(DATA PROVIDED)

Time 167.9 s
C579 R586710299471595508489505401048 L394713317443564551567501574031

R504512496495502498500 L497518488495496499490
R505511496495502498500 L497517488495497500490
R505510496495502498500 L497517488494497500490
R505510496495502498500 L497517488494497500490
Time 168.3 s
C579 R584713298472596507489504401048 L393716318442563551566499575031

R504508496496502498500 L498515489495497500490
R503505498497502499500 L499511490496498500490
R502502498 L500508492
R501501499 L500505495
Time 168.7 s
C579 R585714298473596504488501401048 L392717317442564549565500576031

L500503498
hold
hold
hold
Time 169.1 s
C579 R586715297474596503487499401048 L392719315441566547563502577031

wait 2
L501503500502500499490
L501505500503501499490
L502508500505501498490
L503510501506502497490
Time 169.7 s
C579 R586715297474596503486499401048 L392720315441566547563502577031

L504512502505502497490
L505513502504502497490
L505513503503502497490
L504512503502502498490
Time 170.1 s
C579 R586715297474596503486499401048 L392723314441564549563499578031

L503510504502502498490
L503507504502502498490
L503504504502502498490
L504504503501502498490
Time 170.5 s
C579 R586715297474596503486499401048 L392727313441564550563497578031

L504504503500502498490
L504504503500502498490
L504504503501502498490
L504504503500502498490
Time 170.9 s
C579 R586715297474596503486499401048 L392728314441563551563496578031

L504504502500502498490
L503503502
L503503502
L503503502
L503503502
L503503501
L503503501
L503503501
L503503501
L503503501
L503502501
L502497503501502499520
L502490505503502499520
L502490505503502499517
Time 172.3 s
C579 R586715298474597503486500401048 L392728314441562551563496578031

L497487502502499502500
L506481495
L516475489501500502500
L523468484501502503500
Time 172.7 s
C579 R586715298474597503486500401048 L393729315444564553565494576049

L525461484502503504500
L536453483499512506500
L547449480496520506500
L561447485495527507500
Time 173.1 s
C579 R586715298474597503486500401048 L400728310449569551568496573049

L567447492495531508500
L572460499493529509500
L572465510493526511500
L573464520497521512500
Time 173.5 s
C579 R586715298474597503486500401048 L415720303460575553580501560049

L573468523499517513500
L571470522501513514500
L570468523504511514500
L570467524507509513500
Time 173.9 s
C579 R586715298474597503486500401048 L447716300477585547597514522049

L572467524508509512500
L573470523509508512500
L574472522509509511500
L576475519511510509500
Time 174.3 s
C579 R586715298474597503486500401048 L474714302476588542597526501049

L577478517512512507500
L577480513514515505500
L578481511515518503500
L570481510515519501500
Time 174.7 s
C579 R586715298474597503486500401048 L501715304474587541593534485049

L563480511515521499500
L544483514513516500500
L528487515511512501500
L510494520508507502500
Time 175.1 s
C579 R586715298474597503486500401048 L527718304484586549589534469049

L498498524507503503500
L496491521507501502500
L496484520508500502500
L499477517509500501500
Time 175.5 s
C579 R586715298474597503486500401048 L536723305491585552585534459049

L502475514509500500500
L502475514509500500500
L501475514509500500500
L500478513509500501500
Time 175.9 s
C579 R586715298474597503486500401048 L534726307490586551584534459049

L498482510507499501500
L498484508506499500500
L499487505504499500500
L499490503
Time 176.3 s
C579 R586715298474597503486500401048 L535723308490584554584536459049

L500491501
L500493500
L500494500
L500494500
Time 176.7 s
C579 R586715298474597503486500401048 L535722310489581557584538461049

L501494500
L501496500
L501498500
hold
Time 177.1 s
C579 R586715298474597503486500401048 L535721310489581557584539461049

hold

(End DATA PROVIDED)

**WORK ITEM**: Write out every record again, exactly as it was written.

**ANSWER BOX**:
Time 167.9 s
C579 R586710299471595508489505401048 L394713317443564551567501574031

R504512496495502498500 L497518488495496499490
R505511496495502498500 L497517488495497500490
R505510496495502498500 L497517488494497500490
R505510496495502498500 L497517488494497500490
Time 168.3 s
C579 R584713298472596507489504401048 L393716318442563551566499575031

R504508496496502498500 L498515489495497500490
R503505498497502499500 L499511490496498500490
R502502498 L500508492
R501501499 L500505495
Time 168.7 s
C579 R585714298473596504488501401048 L392717317442564549565500576031

L500503498
hold
hold
hold
Time 169.1 s
C579 R586715297474596503487499401048 L392719315441566547563502577031

wait 2
L501503500502500499490
L501505500503501499490
L502508500505501498490
L503510501506502497490
Time 169.7 s
C579 R586715297474596503486499401048 L392720315441566547563502577031

L504512502505502497490
L505513502504502497490
L505513503503502497490
L504512503502502498490
Time 170.1 s
C579 R586715297474596503486499401048 L392723314441564549563499578031

L503510504502502498490
L503507504502502498490
L503504504502502498490
L504504503501502498490
Time 170.5 s
C579 R586715297474596503486499401048 L392727313441564550563497578031

L504504503500502498490
L504504503500502498490
L504504503501502498490
L504504503500502498490
Time 170.9 s
C579 R586715297474596503486499401048 L392728314441563551563496578031

L504504502500502498490
L503503502
L503503502
L503503502
L503503502
L503503501
L503503501
L503503501
L503503501
L503503501
L503502501
L502497503501502499520
L502490505503502499520
L502490505503502499517
Time 172.3 s
C579 R586715298474597503486500401048 L392728314441562551563496578031

L497487502502499502500
L506481495
L516475489501500502500
L523468484501502503500
Time 172.7 s
C579 R586715298474597503486500401048 L393729315444564553565494576049

L525461484502503504500
L536453483499512506500
L547449480496520506500
L561447485495527507500
Time 173.1 s
C579 R586715298474597503486500401048 L400728310449569551568496573049

L567447492495531508500
L572460499493529509500
L572465510493526511500
L573464520497521512500
Time 173.5 s
C579 R586715298474597503486500401048 L415720303460575553580501560049

L573468523499517513500
L571470522501513514500
L570468523504511514500
L570467524507509513500
Time 173.9 s
C579 R586715298474597503486500401048 L447716300477585547597514522049

L572467524508509512500
L573470523509508512500
L574472522509509511500
L576475519511510509500
Time 174.3 s
C579 R586715298474597503486500401048 L474714302476588542597526501049

L577478517512512507500
L577480513514515505500
L578481511515518503500
L570481510515519501500
Time 174.7 s
C579 R586715298474597503486500401048 L501715304474587541593534485049

L563480511515521499500
L544483514513516500500
L528487515511512501500
L510494520508507502500
Time 175.1 s
C579 R586715298474597503486500401048 L527718304484586549589534469049

L498498524507503503500
L496491521507501502500
L496484520508500502500
L499477517509500501500
Time 175.5 s
C579 R586715298474597503486500401048 L536723305491585552585534459049

L502475514509500500500
L502475514509500500500
L501475514509500500500
L500478513509500501500
Time 175.9 s
C579 R586715298474597503486500401048 L534726307490586551584534459049

L498482510507499501500
L498484508506499500500
L499487505504499500500
L499490503
Time 176.3 s
C579 R586715298474597503486500401048 L535723308490584554584536459049

L500491501
L500493500
L500494500
L500494500
Time 176.7 s
C579 R586715298474597503486500401048 L535722310489581557584538461049

L501494500
L501496500
L501498500
hold
Time 177.1 s
C579 R586715298474597503486500401048 L535721310489581557584539461049

hold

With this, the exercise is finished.